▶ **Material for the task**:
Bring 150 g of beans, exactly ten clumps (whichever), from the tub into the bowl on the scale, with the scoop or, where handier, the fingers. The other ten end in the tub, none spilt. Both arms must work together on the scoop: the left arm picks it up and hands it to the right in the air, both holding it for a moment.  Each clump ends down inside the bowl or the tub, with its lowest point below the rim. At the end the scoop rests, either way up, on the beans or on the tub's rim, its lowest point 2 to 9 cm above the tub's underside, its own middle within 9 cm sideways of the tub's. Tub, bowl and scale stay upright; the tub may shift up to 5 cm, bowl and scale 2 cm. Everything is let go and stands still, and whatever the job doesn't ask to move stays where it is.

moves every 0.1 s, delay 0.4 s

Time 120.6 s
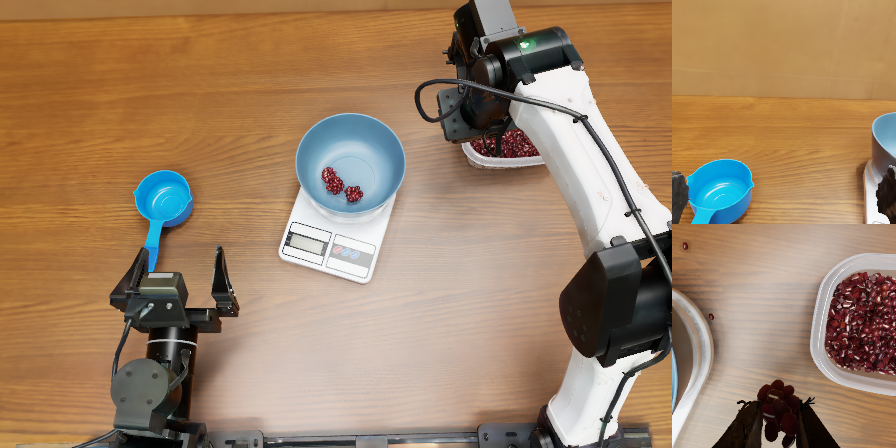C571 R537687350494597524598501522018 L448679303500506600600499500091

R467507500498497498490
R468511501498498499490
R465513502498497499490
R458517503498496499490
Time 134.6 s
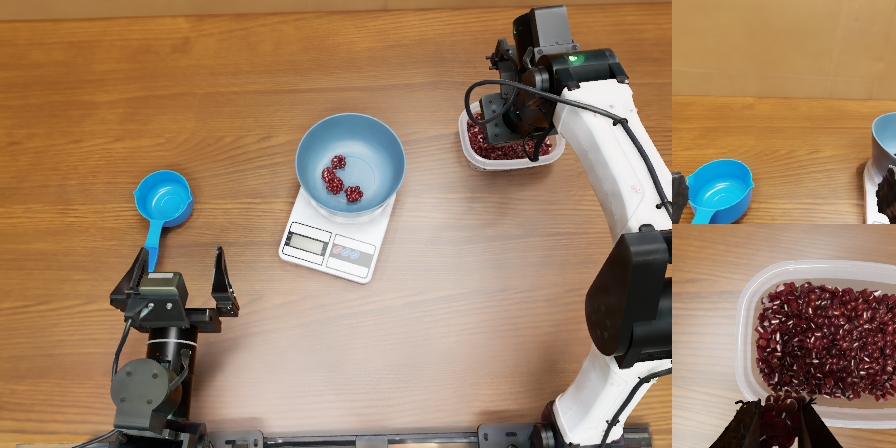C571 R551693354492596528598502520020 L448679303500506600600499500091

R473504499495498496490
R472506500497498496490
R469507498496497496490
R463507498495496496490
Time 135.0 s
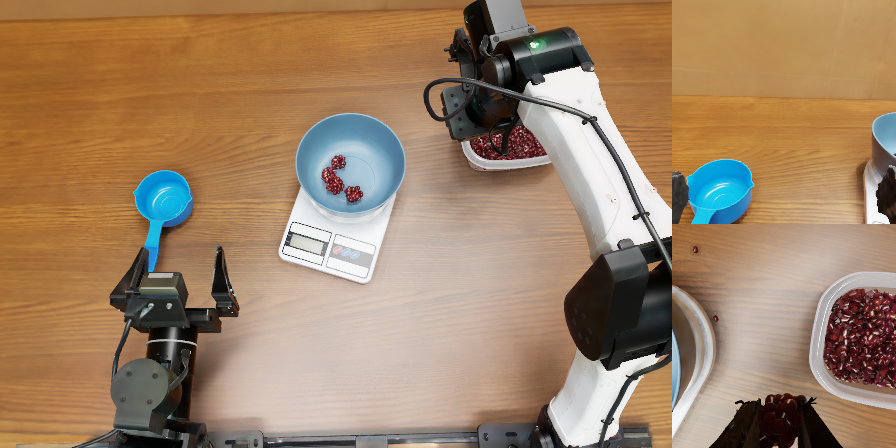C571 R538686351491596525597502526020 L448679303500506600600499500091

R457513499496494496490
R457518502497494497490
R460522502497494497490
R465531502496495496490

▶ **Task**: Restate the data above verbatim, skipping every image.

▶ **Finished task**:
Bring 150 g of beans, exactly ten clumps (whichever), from the tub into the bowl on the scale, with the scoop or, where handier, the fingers. The other ten end in the tub, none spilt. Both arms must work together on the scoop: the left arm picks it up and hands it to the right in the air, both holding it for a moment.  Each clump ends down inside the bowl or the tub, with its lowest point below the rim. At the end the scoop rests, either way up, on the beans or on the tub's rim, its lowest point 2 to 9 cm above the tub's underside, its own middle within 9 cm sideways of the tub's. Tub, bowl and scale stay upright; the tub may shift up to 5 cm, bowl and scale 2 cm. Everything is let go and stands still, and whatever the job doesn't ask to move stays where it is.

moves every 0.1 s, delay 0.4 s

Time 120.6 s
C571 R537687350494597524598501522018 L448679303500506600600499500091

R467507500498497498490
R468511501498498499490
R465513502498497499490
R458517503498496499490
Time 134.6 s
C571 R551693354492596528598502520020 L448679303500506600600499500091

R473504499495498496490
R472506500497498496490
R469507498496497496490
R463507498495496496490
Time 135.0 s
C571 R538686351491596525597502526020 L448679303500506600600499500091

R457513499496494496490
R457518502497494497490
R460522502497494497490
R465531502496495496490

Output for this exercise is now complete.